Mentari melepaskan pelukannya, kemudian mencium tangan wanita itu dengan lembut dan sopan.
"Besan, kami pulang dulu, titip mereka semua," ucap Juminten dengan lembut.
"Baik, kalian juga harus hati-hati," jawab Inem dengan lembut.
Cahaya memeluk ummi nya dengan sangat lembut, kemudian dia mencium wanita itu dengan lembut.
"Assalamualaikum semuanya," ucap Juminten dengan lembut.
"Waalaikumsalam," jawab semua dengan serempak.
Mentari dan kedua orang tuanya bergegas pergi dari sana, dan gadis itu sempat melambaikan tangan ke arah Putra membuat pria itu tersenyum.
'Sakit sekali berpisah seperti ini, aku ingin secepatnya menghalalkan Mentari, dan kami akan bersama selamanya,' batin Putra lirih.

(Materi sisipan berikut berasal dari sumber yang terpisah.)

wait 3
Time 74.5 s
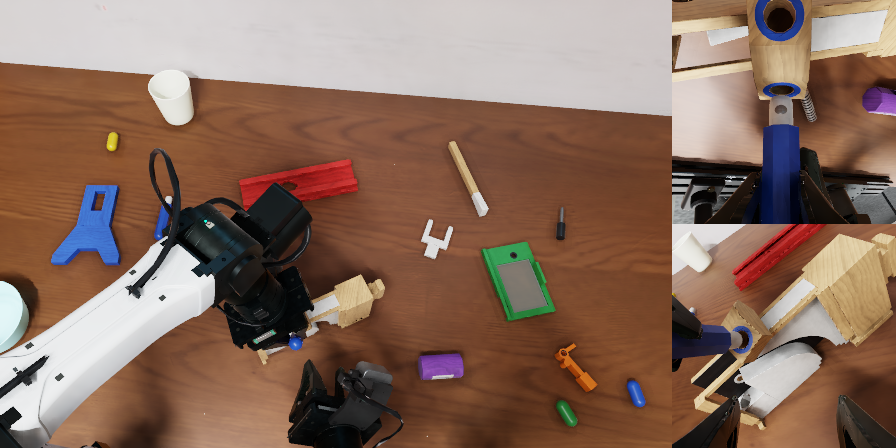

Keluarga Mentari sudah tidak terlihat lagi, dan Putra berpamitan pulang karena dia ingin menenangkan hatinya yang sedih karena perpisahan mereka.
Sedangkan Cahaya, masih bersama sang mertua di ruang tamu sambil menyusun semua kado dari tamu undangan untuk Cahazar.
"Setelah ini ummi dan abah pulang, kalian yang akur dan jaga Cahazar bersamaan, karena tidak ada lagi yang membantu Cahaya," ucap Inem dengan lembut.
"Baik, Ummi!" jawab Abidzar dan Cahaya bersamaan.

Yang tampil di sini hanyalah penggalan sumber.